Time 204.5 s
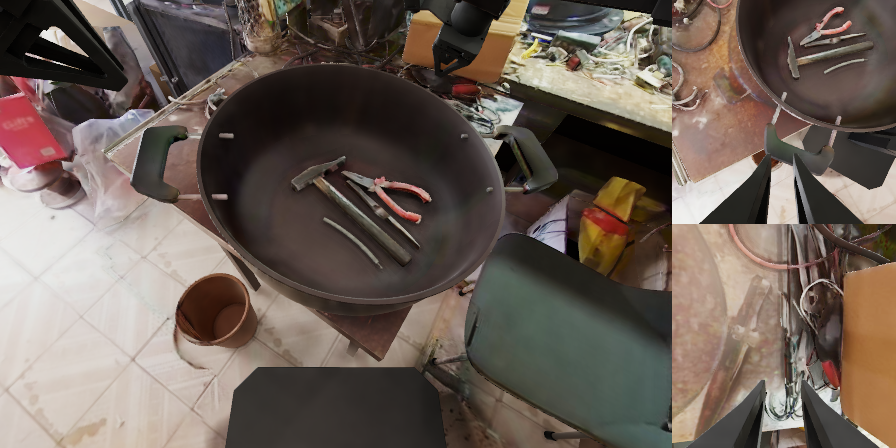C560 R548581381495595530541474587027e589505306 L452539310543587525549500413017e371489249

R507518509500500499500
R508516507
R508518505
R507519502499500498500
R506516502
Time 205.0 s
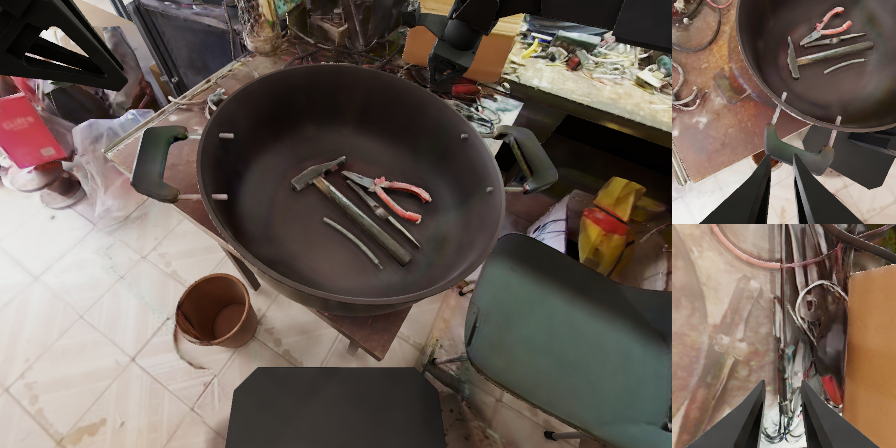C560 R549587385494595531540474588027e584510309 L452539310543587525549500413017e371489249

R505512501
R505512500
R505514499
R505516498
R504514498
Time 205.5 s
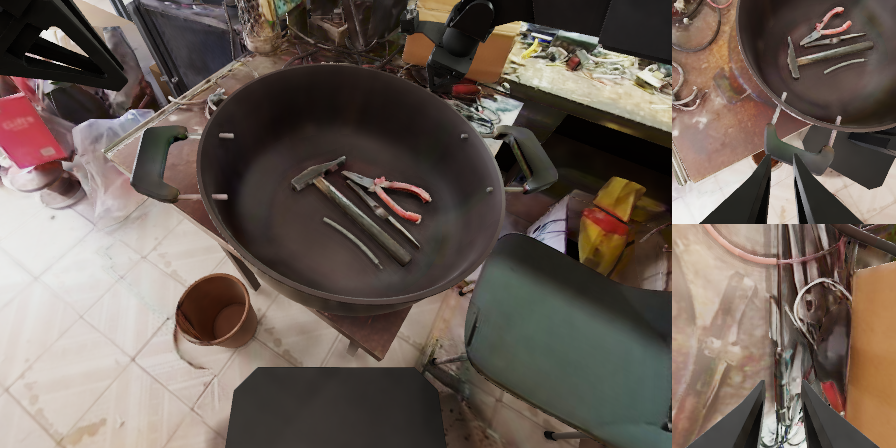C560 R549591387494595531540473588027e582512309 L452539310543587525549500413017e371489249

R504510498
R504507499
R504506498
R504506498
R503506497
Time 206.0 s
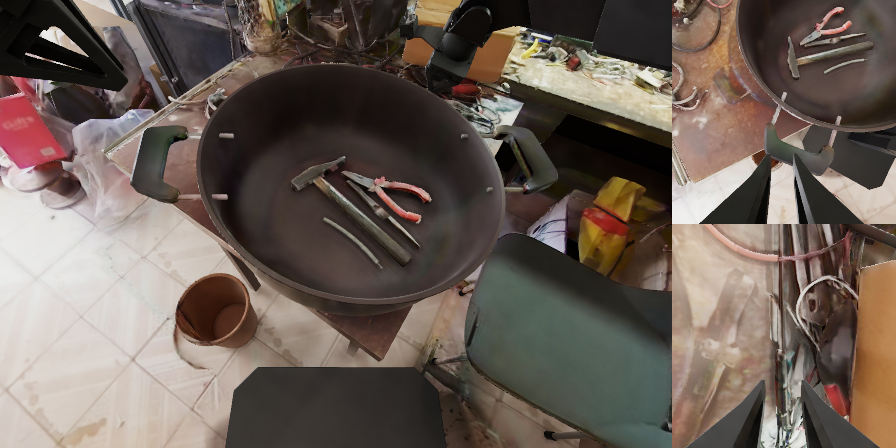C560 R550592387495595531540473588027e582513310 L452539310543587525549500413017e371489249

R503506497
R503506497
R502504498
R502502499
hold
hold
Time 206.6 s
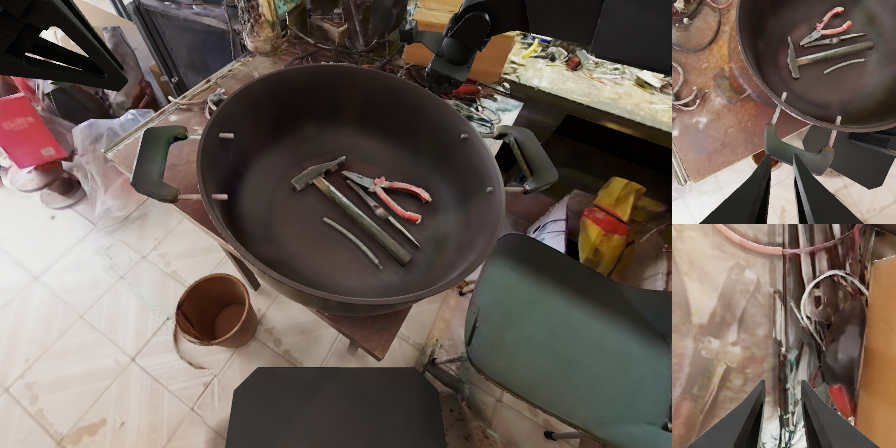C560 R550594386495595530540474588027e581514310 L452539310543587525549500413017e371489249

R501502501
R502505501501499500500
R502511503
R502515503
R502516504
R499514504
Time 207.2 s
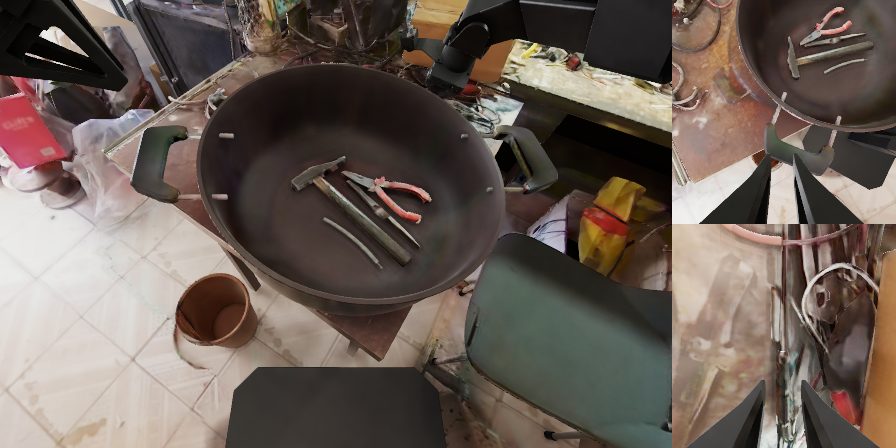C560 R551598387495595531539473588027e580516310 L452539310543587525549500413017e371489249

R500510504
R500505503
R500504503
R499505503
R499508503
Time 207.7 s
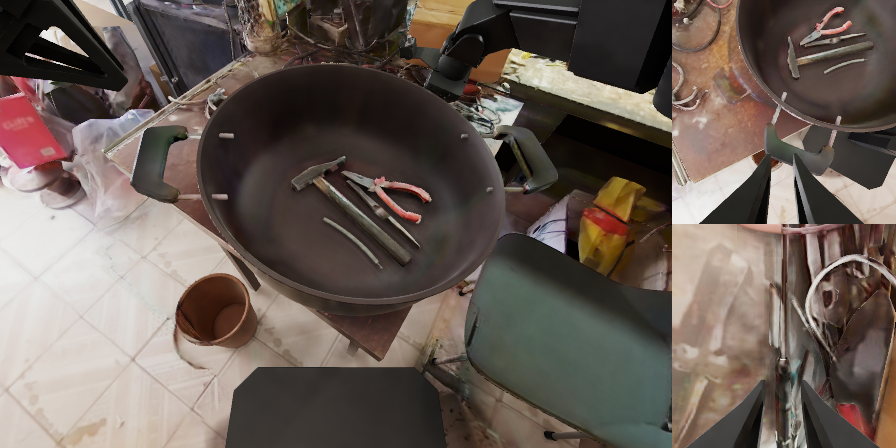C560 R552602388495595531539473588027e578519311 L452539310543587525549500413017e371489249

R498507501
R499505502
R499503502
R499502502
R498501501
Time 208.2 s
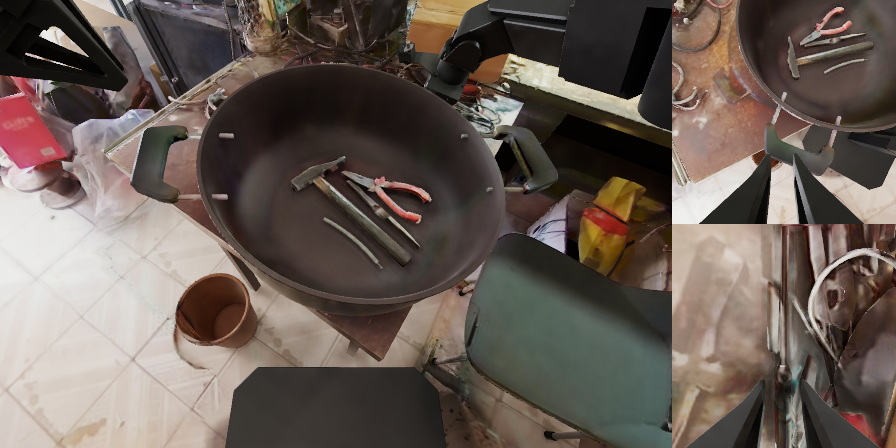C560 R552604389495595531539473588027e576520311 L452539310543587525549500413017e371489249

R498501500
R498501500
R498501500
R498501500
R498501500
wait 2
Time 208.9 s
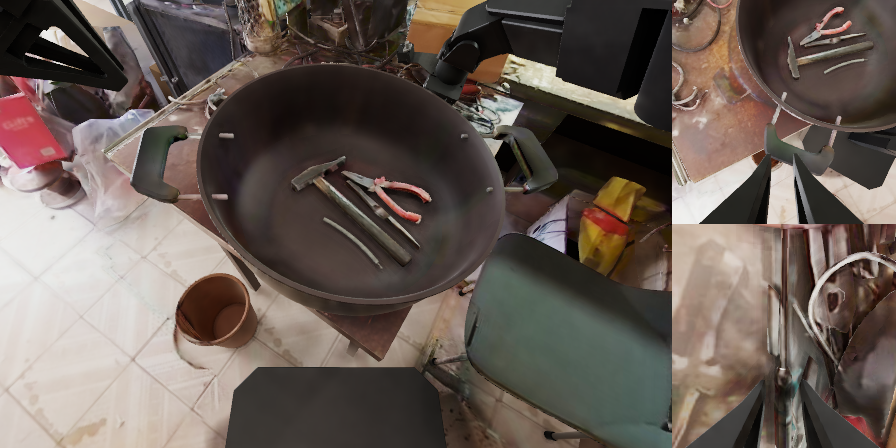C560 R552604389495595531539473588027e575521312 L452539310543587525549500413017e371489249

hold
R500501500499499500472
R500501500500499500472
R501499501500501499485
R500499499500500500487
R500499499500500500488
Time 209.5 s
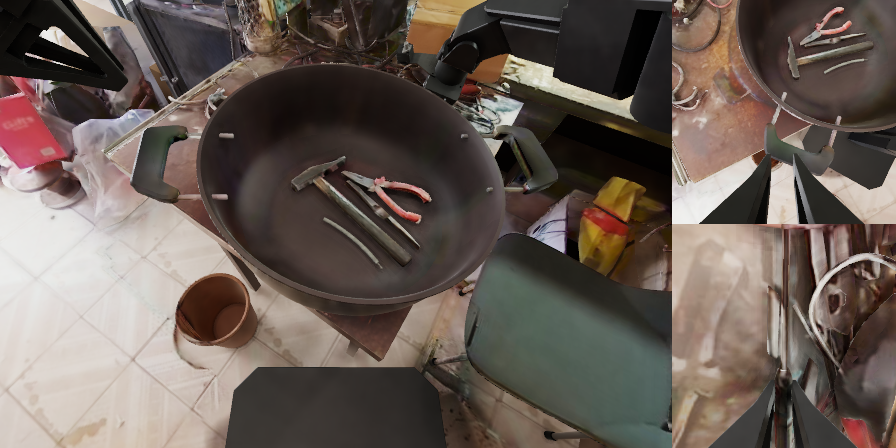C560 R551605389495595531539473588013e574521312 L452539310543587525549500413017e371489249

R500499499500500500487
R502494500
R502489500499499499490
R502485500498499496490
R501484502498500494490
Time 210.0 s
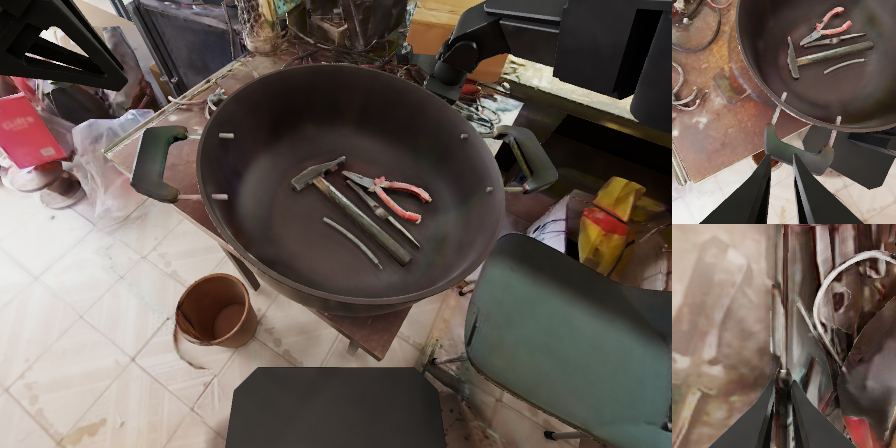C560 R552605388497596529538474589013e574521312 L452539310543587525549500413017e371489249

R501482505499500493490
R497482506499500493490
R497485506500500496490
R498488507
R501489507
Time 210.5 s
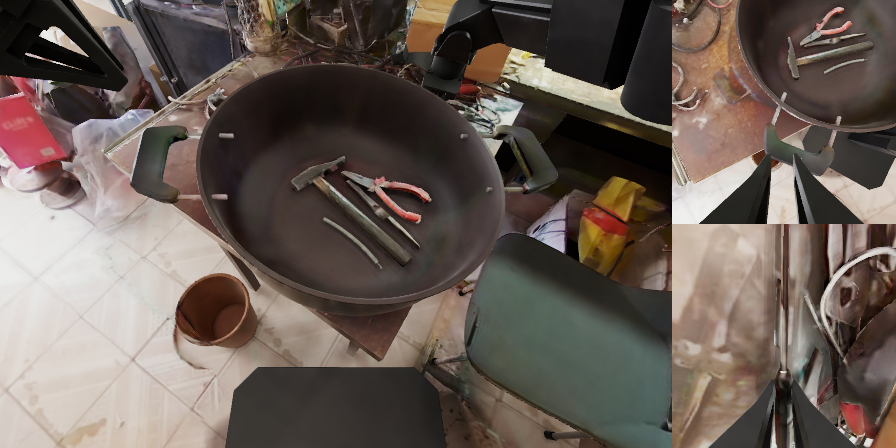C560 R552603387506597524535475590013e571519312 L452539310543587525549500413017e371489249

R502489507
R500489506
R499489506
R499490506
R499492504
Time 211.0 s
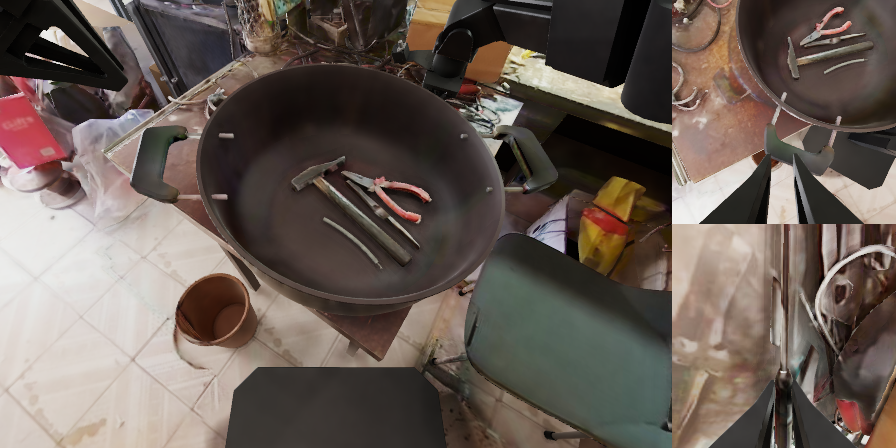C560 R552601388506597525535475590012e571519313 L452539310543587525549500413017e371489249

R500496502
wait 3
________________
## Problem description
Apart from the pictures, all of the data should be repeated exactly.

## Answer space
Time 204.5 s
C560 R548581381495595530541474587027e589505306 L452539310543587525549500413017e371489249

R507518509500500499500
R508516507
R508518505
R507519502499500498500
R506516502
Time 205.0 s
C560 R549587385494595531540474588027e584510309 L452539310543587525549500413017e371489249

R505512501
R505512500
R505514499
R505516498
R504514498
Time 205.5 s
C560 R549591387494595531540473588027e582512309 L452539310543587525549500413017e371489249

R504510498
R504507499
R504506498
R504506498
R503506497
Time 206.0 s
C560 R550592387495595531540473588027e582513310 L452539310543587525549500413017e371489249

R503506497
R503506497
R502504498
R502502499
hold
hold
Time 206.6 s
C560 R550594386495595530540474588027e581514310 L452539310543587525549500413017e371489249

R501502501
R502505501501499500500
R502511503
R502515503
R502516504
R499514504
Time 207.2 s
C560 R551598387495595531539473588027e580516310 L452539310543587525549500413017e371489249

R500510504
R500505503
R500504503
R499505503
R499508503
Time 207.7 s
C560 R552602388495595531539473588027e578519311 L452539310543587525549500413017e371489249

R498507501
R499505502
R499503502
R499502502
R498501501
Time 208.2 s
C560 R552604389495595531539473588027e576520311 L452539310543587525549500413017e371489249

R498501500
R498501500
R498501500
R498501500
R498501500
wait 2
Time 208.9 s
C560 R552604389495595531539473588027e575521312 L452539310543587525549500413017e371489249

hold
R500501500499499500472
R500501500500499500472
R501499501500501499485
R500499499500500500487
R500499499500500500488
Time 209.5 s
C560 R551605389495595531539473588013e574521312 L452539310543587525549500413017e371489249

R500499499500500500487
R502494500
R502489500499499499490
R502485500498499496490
R501484502498500494490
Time 210.0 s
C560 R552605388497596529538474589013e574521312 L452539310543587525549500413017e371489249

R501482505499500493490
R497482506499500493490
R497485506500500496490
R498488507
R501489507
Time 210.5 s
C560 R552603387506597524535475590013e571519312 L452539310543587525549500413017e371489249

R502489507
R500489506
R499489506
R499490506
R499492504
Time 211.0 s
C560 R552601388506597525535475590012e571519313 L452539310543587525549500413017e371489249

R500496502
wait 3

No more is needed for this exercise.